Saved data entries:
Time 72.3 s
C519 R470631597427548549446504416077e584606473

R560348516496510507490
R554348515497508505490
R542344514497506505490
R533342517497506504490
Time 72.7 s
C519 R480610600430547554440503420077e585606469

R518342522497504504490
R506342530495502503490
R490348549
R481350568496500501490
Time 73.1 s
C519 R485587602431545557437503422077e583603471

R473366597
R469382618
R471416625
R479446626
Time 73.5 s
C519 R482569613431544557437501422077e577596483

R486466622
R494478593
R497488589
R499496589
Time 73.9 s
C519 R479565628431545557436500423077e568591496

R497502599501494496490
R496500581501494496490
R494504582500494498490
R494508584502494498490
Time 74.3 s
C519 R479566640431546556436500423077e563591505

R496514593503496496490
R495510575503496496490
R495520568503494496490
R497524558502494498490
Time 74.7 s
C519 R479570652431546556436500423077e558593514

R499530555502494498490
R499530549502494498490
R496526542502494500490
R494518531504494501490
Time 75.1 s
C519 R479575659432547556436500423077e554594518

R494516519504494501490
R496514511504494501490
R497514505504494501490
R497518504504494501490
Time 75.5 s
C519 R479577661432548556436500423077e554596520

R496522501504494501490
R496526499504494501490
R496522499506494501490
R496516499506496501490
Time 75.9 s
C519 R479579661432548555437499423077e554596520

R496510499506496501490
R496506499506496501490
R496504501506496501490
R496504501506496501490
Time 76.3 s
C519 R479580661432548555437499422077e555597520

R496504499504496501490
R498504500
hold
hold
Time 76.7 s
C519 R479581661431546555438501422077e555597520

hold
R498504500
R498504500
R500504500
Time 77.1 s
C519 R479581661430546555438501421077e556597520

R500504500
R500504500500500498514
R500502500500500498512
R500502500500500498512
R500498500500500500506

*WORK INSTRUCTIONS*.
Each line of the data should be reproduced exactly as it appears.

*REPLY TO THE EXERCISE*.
Time 72.3 s
C519 R470631597427548549446504416077e584606473

R560348516496510507490
R554348515497508505490
R542344514497506505490
R533342517497506504490
Time 72.7 s
C519 R480610600430547554440503420077e585606469

R518342522497504504490
R506342530495502503490
R490348549
R481350568496500501490
Time 73.1 s
C519 R485587602431545557437503422077e583603471

R473366597
R469382618
R471416625
R479446626
Time 73.5 s
C519 R482569613431544557437501422077e577596483

R486466622
R494478593
R497488589
R499496589
Time 73.9 s
C519 R479565628431545557436500423077e568591496

R497502599501494496490
R496500581501494496490
R494504582500494498490
R494508584502494498490
Time 74.3 s
C519 R479566640431546556436500423077e563591505

R496514593503496496490
R495510575503496496490
R495520568503494496490
R497524558502494498490
Time 74.7 s
C519 R479570652431546556436500423077e558593514

R499530555502494498490
R499530549502494498490
R496526542502494500490
R494518531504494501490
Time 75.1 s
C519 R479575659432547556436500423077e554594518

R494516519504494501490
R496514511504494501490
R497514505504494501490
R497518504504494501490
Time 75.5 s
C519 R479577661432548556436500423077e554596520

R496522501504494501490
R496526499504494501490
R496522499506494501490
R496516499506496501490
Time 75.9 s
C519 R479579661432548555437499423077e554596520

R496510499506496501490
R496506499506496501490
R496504501506496501490
R496504501506496501490
Time 76.3 s
C519 R479580661432548555437499422077e555597520

R496504499504496501490
R498504500
hold
hold
Time 76.7 s
C519 R479581661431546555438501422077e555597520

hold
R498504500
R498504500
R500504500
Time 77.1 s
C519 R479581661430546555438501421077e556597520

R500504500
R500504500500500498514
R500502500500500498512
R500502500500500498512
R500498500500500500506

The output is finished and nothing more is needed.